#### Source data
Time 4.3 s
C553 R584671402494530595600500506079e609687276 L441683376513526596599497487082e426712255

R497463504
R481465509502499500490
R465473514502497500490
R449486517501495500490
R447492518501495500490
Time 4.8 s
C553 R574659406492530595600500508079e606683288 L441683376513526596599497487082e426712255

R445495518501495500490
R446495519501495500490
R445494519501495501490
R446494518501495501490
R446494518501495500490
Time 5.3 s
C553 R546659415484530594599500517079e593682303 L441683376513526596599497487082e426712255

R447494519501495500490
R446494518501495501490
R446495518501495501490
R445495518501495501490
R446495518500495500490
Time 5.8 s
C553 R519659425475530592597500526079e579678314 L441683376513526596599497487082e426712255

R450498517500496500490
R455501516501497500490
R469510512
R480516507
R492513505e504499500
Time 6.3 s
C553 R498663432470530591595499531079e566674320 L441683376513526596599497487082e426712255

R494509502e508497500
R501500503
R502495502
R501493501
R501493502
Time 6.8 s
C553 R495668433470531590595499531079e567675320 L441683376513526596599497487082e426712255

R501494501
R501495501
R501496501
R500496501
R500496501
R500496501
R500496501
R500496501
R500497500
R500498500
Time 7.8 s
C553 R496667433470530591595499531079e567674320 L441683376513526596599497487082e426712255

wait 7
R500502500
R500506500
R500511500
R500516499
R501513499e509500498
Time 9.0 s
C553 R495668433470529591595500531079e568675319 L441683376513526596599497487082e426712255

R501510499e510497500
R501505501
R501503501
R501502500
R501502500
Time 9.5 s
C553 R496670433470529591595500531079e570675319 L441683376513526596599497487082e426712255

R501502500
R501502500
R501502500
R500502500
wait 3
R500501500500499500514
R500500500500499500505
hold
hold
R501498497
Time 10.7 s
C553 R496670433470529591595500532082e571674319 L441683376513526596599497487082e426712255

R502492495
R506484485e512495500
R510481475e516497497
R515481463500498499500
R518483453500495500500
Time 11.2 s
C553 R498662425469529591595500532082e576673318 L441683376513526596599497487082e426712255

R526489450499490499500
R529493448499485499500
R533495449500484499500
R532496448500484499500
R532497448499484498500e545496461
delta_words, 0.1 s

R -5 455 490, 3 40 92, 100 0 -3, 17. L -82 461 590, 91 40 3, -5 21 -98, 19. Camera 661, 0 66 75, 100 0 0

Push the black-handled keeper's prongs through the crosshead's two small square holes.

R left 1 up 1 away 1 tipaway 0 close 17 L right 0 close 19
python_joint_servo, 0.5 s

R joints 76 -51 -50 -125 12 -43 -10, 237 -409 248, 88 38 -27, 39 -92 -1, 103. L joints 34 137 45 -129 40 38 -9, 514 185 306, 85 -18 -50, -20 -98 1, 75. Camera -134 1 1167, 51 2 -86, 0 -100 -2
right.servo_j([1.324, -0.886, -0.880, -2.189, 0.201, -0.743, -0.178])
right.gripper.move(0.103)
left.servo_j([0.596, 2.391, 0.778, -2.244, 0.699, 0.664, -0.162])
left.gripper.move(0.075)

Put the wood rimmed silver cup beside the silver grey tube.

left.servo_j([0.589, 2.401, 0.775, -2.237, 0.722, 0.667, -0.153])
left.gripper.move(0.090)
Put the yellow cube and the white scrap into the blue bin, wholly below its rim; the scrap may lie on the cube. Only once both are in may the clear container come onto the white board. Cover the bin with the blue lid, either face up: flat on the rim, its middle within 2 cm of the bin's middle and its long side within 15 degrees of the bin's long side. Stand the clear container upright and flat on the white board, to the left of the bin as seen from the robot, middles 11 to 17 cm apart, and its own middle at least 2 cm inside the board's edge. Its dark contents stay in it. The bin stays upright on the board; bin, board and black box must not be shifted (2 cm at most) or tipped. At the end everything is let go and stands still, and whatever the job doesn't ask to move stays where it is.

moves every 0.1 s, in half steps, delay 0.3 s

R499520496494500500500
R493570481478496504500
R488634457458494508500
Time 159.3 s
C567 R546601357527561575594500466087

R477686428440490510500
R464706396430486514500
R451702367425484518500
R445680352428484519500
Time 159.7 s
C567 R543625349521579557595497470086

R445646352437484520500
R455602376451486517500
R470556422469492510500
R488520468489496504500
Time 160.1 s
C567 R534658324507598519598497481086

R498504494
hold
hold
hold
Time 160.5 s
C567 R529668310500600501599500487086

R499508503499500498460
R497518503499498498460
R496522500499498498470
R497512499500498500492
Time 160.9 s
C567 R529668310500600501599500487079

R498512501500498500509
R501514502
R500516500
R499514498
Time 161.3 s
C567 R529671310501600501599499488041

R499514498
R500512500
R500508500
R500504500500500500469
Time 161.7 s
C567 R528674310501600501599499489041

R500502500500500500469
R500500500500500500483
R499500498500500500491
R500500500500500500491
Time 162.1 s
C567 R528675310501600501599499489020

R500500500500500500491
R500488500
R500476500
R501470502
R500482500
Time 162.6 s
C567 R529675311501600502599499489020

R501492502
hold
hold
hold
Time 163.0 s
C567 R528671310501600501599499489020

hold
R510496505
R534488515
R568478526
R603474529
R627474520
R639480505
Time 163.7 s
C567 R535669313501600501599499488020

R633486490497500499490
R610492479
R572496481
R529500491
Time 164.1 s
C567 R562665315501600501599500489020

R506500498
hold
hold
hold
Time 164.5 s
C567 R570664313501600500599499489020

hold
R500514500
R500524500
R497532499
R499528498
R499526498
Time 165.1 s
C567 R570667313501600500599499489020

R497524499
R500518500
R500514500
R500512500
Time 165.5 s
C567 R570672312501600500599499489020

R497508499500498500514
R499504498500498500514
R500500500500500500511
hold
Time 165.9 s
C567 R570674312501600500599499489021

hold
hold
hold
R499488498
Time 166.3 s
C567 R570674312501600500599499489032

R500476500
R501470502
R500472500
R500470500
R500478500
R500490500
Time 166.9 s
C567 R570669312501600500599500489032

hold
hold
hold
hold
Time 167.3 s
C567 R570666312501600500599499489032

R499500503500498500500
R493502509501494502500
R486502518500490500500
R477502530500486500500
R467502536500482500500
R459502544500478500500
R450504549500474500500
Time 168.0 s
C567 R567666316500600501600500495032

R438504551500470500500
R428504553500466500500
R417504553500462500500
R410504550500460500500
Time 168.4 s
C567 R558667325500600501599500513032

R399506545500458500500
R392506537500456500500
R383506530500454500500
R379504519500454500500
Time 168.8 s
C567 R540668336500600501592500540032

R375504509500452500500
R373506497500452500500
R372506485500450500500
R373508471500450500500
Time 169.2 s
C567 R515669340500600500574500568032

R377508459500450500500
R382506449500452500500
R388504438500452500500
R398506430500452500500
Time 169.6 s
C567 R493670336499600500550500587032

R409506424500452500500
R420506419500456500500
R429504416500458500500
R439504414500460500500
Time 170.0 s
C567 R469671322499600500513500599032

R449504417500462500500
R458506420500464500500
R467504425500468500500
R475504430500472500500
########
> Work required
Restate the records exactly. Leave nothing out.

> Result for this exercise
Time 4.3 s
C553 R584671402494530595600500506079e609687276 L441683376513526596599497487082e426712255

R497463504
R481465509502499500490
R465473514502497500490
R449486517501495500490
R447492518501495500490
Time 4.8 s
C553 R574659406492530595600500508079e606683288 L441683376513526596599497487082e426712255

R445495518501495500490
R446495519501495500490
R445494519501495501490
R446494518501495501490
R446494518501495500490
Time 5.3 s
C553 R546659415484530594599500517079e593682303 L441683376513526596599497487082e426712255

R447494519501495500490
R446494518501495501490
R446495518501495501490
R445495518501495501490
R446495518500495500490
Time 5.8 s
C553 R519659425475530592597500526079e579678314 L441683376513526596599497487082e426712255

R450498517500496500490
R455501516501497500490
R469510512
R480516507
R492513505e504499500
Time 6.3 s
C553 R498663432470530591595499531079e566674320 L441683376513526596599497487082e426712255

R494509502e508497500
R501500503
R502495502
R501493501
R501493502
Time 6.8 s
C553 R495668433470531590595499531079e567675320 L441683376513526596599497487082e426712255

R501494501
R501495501
R501496501
R500496501
R500496501
R500496501
R500496501
R500496501
R500497500
R500498500
Time 7.8 s
C553 R496667433470530591595499531079e567674320 L441683376513526596599497487082e426712255

wait 7
R500502500
R500506500
R500511500
R500516499
R501513499e509500498
Time 9.0 s
C553 R495668433470529591595500531079e568675319 L441683376513526596599497487082e426712255

R501510499e510497500
R501505501
R501503501
R501502500
R501502500
Time 9.5 s
C553 R496670433470529591595500531079e570675319 L441683376513526596599497487082e426712255

R501502500
R501502500
R501502500
R500502500
wait 3
R500501500500499500514
R500500500500499500505
hold
hold
R501498497
Time 10.7 s
C553 R496670433470529591595500532082e571674319 L441683376513526596599497487082e426712255

R502492495
R506484485e512495500
R510481475e516497497
R515481463500498499500
R518483453500495500500
Time 11.2 s
C553 R498662425469529591595500532082e576673318 L441683376513526596599497487082e426712255

R526489450499490499500
R529493448499485499500
R533495449500484499500
R532496448500484499500
R532497448499484498500e545496461
delta_words, 0.1 s

R -5 455 490, 3 40 92, 100 0 -3, 17. L -82 461 590, 91 40 3, -5 21 -98, 19. Camera 661, 0 66 75, 100 0 0

Push the black-handled keeper's prongs through the crosshead's two small square holes.

R left 1 up 1 away 1 tipaway 0 close 17 L right 0 close 19
python_joint_servo, 0.5 s

R joints 76 -51 -50 -125 12 -43 -10, 237 -409 248, 88 38 -27, 39 -92 -1, 103. L joints 34 137 45 -129 40 38 -9, 514 185 306, 85 -18 -50, -20 -98 1, 75. Camera -134 1 1167, 51 2 -86, 0 -100 -2
right.servo_j([1.324, -0.886, -0.880, -2.189, 0.201, -0.743, -0.178])
right.gripper.move(0.103)
left.servo_j([0.596, 2.391, 0.778, -2.244, 0.699, 0.664, -0.162])
left.gripper.move(0.075)

Put the wood rimmed silver cup beside the silver grey tube.

left.servo_j([0.589, 2.401, 0.775, -2.237, 0.722, 0.667, -0.153])
left.gripper.move(0.090)
Put the yellow cube and the white scrap into the blue bin, wholly below its rim; the scrap may lie on the cube. Only once both are in may the clear container come onto the white board. Cover the bin with the blue lid, either face up: flat on the rim, its middle within 2 cm of the bin's middle and its long side within 15 degrees of the bin's long side. Stand the clear container upright and flat on the white board, to the left of the bin as seen from the robot, middles 11 to 17 cm apart, and its own middle at least 2 cm inside the board's edge. Its dark contents stay in it. The bin stays upright on the board; bin, board and black box must not be shifted (2 cm at most) or tipped. At the end everything is let go and stands still, and whatever the job doesn't ask to move stays where it is.

moves every 0.1 s, in half steps, delay 0.3 s

R499520496494500500500
R493570481478496504500
R488634457458494508500
Time 159.3 s
C567 R546601357527561575594500466087

R477686428440490510500
R464706396430486514500
R451702367425484518500
R445680352428484519500
Time 159.7 s
C567 R543625349521579557595497470086

R445646352437484520500
R455602376451486517500
R470556422469492510500
R488520468489496504500
Time 160.1 s
C567 R534658324507598519598497481086

R498504494
hold
hold
hold
Time 160.5 s
C567 R529668310500600501599500487086

R499508503499500498460
R497518503499498498460
R496522500499498498470
R497512499500498500492
Time 160.9 s
C567 R529668310500600501599500487079

R498512501500498500509
R501514502
R500516500
R499514498
Time 161.3 s
C567 R529671310501600501599499488041

R499514498
R500512500
R500508500
R500504500500500500469
Time 161.7 s
C567 R528674310501600501599499489041

R500502500500500500469
R500500500500500500483
R499500498500500500491
R500500500500500500491
Time 162.1 s
C567 R528675310501600501599499489020

R500500500500500500491
R500488500
R500476500
R501470502
R500482500
Time 162.6 s
C567 R529675311501600502599499489020

R501492502
hold
hold
hold
Time 163.0 s
C567 R528671310501600501599499489020

hold
R510496505
R534488515
R568478526
R603474529
R627474520
R639480505
Time 163.7 s
C567 R535669313501600501599499488020

R633486490497500499490
R610492479
R572496481
R529500491
Time 164.1 s
C567 R562665315501600501599500489020

R506500498
hold
hold
hold
Time 164.5 s
C567 R570664313501600500599499489020

hold
R500514500
R500524500
R497532499
R499528498
R499526498
Time 165.1 s
C567 R570667313501600500599499489020

R497524499
R500518500
R500514500
R500512500
Time 165.5 s
C567 R570672312501600500599499489020

R497508499500498500514
R499504498500498500514
R500500500500500500511
hold
Time 165.9 s
C567 R570674312501600500599499489021

hold
hold
hold
R499488498
Time 166.3 s
C567 R570674312501600500599499489032

R500476500
R501470502
R500472500
R500470500
R500478500
R500490500
Time 166.9 s
C567 R570669312501600500599500489032

hold
hold
hold
hold
Time 167.3 s
C567 R570666312501600500599499489032

R499500503500498500500
R493502509501494502500
R486502518500490500500
R477502530500486500500
R467502536500482500500
R459502544500478500500
R450504549500474500500
Time 168.0 s
C567 R567666316500600501600500495032

R438504551500470500500
R428504553500466500500
R417504553500462500500
R410504550500460500500
Time 168.4 s
C567 R558667325500600501599500513032

R399506545500458500500
R392506537500456500500
R383506530500454500500
R379504519500454500500
Time 168.8 s
C567 R540668336500600501592500540032

R375504509500452500500
R373506497500452500500
R372506485500450500500
R373508471500450500500
Time 169.2 s
C567 R515669340500600500574500568032

R377508459500450500500
R382506449500452500500
R388504438500452500500
R398506430500452500500
Time 169.6 s
C567 R493670336499600500550500587032

R409506424500452500500
R420506419500456500500
R429504416500458500500
R439504414500460500500
Time 170.0 s
C567 R469671322499600500513500599032

R449504417500462500500
R458506420500464500500
R467504425500468500500
R475504430500472500500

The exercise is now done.